Needless to say, luxury on-demand is a major threat to actual luxury brands, which are also being forced to adapt. While they aren’t lowering prices, Blanchin says they’re trying to reach a broader audience through ecommerce, “because it does not make sense for a luxury brand to open permanent stores in every small town.”
But it’s not easy. Since time immemorial, the very DNA of luxury brands was to offer an exclusive experience on top of the core product, and that hasn’t changed. Therefore, high-end retailers are under even more pressure than mainstream brands to replicate the in-store experience online.
“Recreating the same level of expertise and client care online that you could find in a store – that’s a way for luxury brands to reach a broader audience,” says Blanchin.
Contrary to popular stereotypes, Millennials haven’t shunned legacy luxury brands altogether. In fact, they may value them even more for the “intangible experience” component they bring, but they’ll consume it selectively.

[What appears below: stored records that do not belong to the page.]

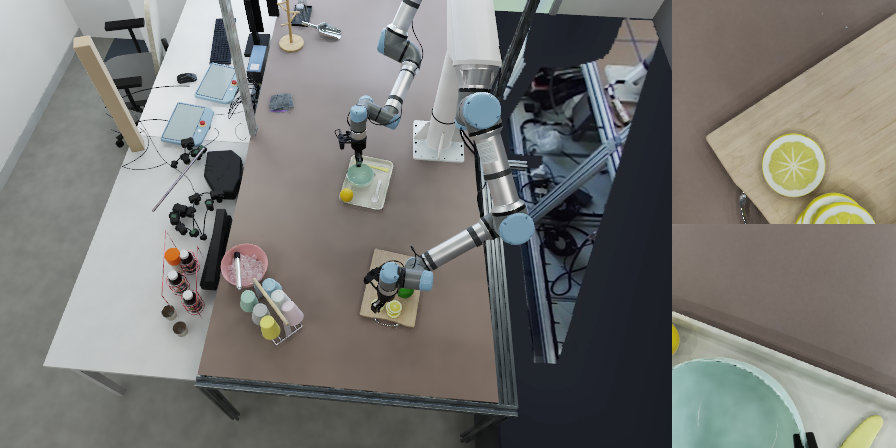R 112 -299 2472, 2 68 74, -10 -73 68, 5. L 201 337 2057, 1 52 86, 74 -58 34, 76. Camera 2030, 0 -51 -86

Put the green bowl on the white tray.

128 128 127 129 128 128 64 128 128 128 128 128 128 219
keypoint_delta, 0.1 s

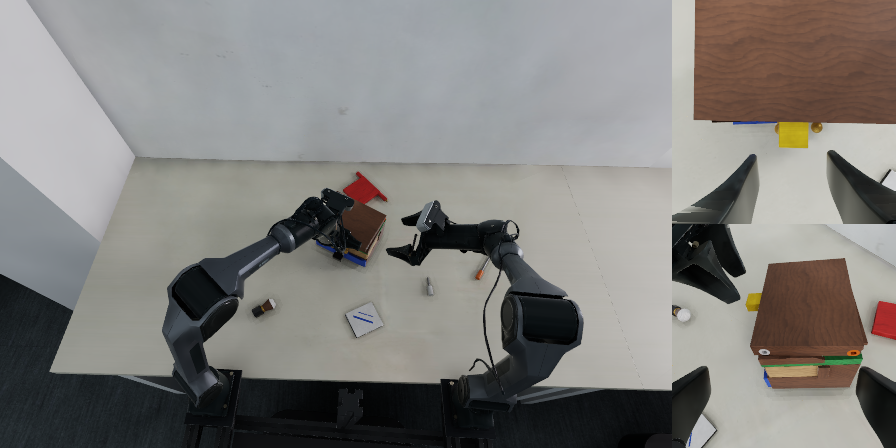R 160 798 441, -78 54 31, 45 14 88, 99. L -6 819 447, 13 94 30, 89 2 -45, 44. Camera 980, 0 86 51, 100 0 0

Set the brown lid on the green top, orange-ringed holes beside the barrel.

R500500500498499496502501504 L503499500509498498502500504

Even backpacking travelers on a shoestring budget will seek bursts of itinerant luxury.
“For instance, Millennial travelers might take a budget flight to Thailand but they’ll spend $200 to stay the night in a luxurious hotel,” says Blanchin.
It has changed the way five star hotels approach customer loyalty, for example, where their repeat patrons once belonged to a specific consumer segment earning a certain income level, with a relatively predictable customer lifetime value.
Hotel chains like Accor, which run high-end and low-end properties, offers customer loyalty program, LeClub AccorHotels for guests at its budget IBIS hotels as well as its luxury Sofitel and Raffles properties, where guests can earn points no matter where they’re staying, redeemable for future stays at any of its properties, as well as perks like online check-in, free internet access and exclusive member’s rates.
“It’s a way to target people that are not the classical wealthy client, but the middle class that might mostly go to an IBIS while saving to enjoy a five star every once in a while,” says Blanchin.